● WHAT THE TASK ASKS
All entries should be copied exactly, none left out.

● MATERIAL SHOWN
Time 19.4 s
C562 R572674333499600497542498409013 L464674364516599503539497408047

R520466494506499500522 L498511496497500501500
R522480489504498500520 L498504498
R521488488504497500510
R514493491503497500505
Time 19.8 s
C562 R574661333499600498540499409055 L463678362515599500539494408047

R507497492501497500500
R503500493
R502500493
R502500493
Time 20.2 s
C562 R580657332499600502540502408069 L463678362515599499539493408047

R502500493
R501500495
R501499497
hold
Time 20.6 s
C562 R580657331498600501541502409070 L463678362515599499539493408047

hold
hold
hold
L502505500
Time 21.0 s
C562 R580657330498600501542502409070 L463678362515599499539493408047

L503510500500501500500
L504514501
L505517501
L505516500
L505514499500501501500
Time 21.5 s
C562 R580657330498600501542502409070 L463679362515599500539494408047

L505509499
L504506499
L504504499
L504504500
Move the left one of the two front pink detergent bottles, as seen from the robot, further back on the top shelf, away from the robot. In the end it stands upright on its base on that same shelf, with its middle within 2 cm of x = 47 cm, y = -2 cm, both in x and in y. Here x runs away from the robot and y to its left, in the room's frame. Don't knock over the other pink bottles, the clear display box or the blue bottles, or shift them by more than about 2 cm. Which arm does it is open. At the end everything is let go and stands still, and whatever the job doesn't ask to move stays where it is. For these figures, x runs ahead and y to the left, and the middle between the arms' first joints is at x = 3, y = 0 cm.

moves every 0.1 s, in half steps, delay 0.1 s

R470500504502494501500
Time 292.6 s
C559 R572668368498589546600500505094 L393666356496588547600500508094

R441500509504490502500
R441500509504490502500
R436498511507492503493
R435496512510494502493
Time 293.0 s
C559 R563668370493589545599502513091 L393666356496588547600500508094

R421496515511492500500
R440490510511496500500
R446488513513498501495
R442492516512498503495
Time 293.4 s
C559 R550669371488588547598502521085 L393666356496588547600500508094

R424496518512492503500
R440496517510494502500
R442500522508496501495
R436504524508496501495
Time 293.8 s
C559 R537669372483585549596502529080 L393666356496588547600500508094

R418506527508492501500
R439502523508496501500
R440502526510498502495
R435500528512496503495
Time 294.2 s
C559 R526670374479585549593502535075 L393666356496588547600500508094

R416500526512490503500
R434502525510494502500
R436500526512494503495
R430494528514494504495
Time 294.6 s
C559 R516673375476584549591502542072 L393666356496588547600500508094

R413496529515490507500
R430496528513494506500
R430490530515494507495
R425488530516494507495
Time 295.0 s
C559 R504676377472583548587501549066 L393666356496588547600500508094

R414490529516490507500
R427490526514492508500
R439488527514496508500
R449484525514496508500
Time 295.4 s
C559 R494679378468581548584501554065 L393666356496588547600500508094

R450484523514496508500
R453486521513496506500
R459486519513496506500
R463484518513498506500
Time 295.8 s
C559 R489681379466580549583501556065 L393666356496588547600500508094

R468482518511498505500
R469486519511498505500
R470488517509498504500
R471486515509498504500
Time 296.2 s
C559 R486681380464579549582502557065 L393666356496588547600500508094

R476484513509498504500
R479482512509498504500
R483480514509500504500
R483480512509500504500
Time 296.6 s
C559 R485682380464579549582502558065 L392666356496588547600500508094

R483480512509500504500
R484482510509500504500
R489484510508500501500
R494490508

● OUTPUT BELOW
Time 19.4 s
C562 R572674333499600497542498409013 L464674364516599503539497408047

R520466494506499500522 L498511496497500501500
R522480489504498500520 L498504498
R521488488504497500510
R514493491503497500505
Time 19.8 s
C562 R574661333499600498540499409055 L463678362515599500539494408047

R507497492501497500500
R503500493
R502500493
R502500493
Time 20.2 s
C562 R580657332499600502540502408069 L463678362515599499539493408047

R502500493
R501500495
R501499497
hold
Time 20.6 s
C562 R580657331498600501541502409070 L463678362515599499539493408047

hold
hold
hold
L502505500
Time 21.0 s
C562 R580657330498600501542502409070 L463678362515599499539493408047

L503510500500501500500
L504514501
L505517501
L505516500
L505514499500501501500
Time 21.5 s
C562 R580657330498600501542502409070 L463679362515599500539494408047

L505509499
L504506499
L504504499
L504504500
Move the left one of the two front pink detergent bottles, as seen from the robot, further back on the top shelf, away from the robot. In the end it stands upright on its base on that same shelf, with its middle within 2 cm of x = 47 cm, y = -2 cm, both in x and in y. Here x runs away from the robot and y to its left, in the room's frame. Don't knock over the other pink bottles, the clear display box or the blue bottles, or shift them by more than about 2 cm. Which arm does it is open. At the end everything is let go and stands still, and whatever the job doesn't ask to move stays where it is. For these figures, x runs ahead and y to the left, and the middle between the arms' first joints is at x = 3, y = 0 cm.

moves every 0.1 s, in half steps, delay 0.1 s

R470500504502494501500
Time 292.6 s
C559 R572668368498589546600500505094 L393666356496588547600500508094

R441500509504490502500
R441500509504490502500
R436498511507492503493
R435496512510494502493
Time 293.0 s
C559 R563668370493589545599502513091 L393666356496588547600500508094

R421496515511492500500
R440490510511496500500
R446488513513498501495
R442492516512498503495
Time 293.4 s
C559 R550669371488588547598502521085 L393666356496588547600500508094

R424496518512492503500
R440496517510494502500
R442500522508496501495
R436504524508496501495
Time 293.8 s
C559 R537669372483585549596502529080 L393666356496588547600500508094

R418506527508492501500
R439502523508496501500
R440502526510498502495
R435500528512496503495
Time 294.2 s
C559 R526670374479585549593502535075 L393666356496588547600500508094

R416500526512490503500
R434502525510494502500
R436500526512494503495
R430494528514494504495
Time 294.6 s
C559 R516673375476584549591502542072 L393666356496588547600500508094

R413496529515490507500
R430496528513494506500
R430490530515494507495
R425488530516494507495
Time 295.0 s
C559 R504676377472583548587501549066 L393666356496588547600500508094

R414490529516490507500
R427490526514492508500
R439488527514496508500
R449484525514496508500
Time 295.4 s
C559 R494679378468581548584501554065 L393666356496588547600500508094

R450484523514496508500
R453486521513496506500
R459486519513496506500
R463484518513498506500
Time 295.8 s
C559 R489681379466580549583501556065 L393666356496588547600500508094

R468482518511498505500
R469486519511498505500
R470488517509498504500
R471486515509498504500
Time 296.2 s
C559 R486681380464579549582502557065 L393666356496588547600500508094

R476484513509498504500
R479482512509498504500
R483480514509500504500
R483480512509500504500
Time 296.6 s
C559 R485682380464579549582502558065 L392666356496588547600500508094

R483480512509500504500
R484482510509500504500
R489484510508500501500
R494490508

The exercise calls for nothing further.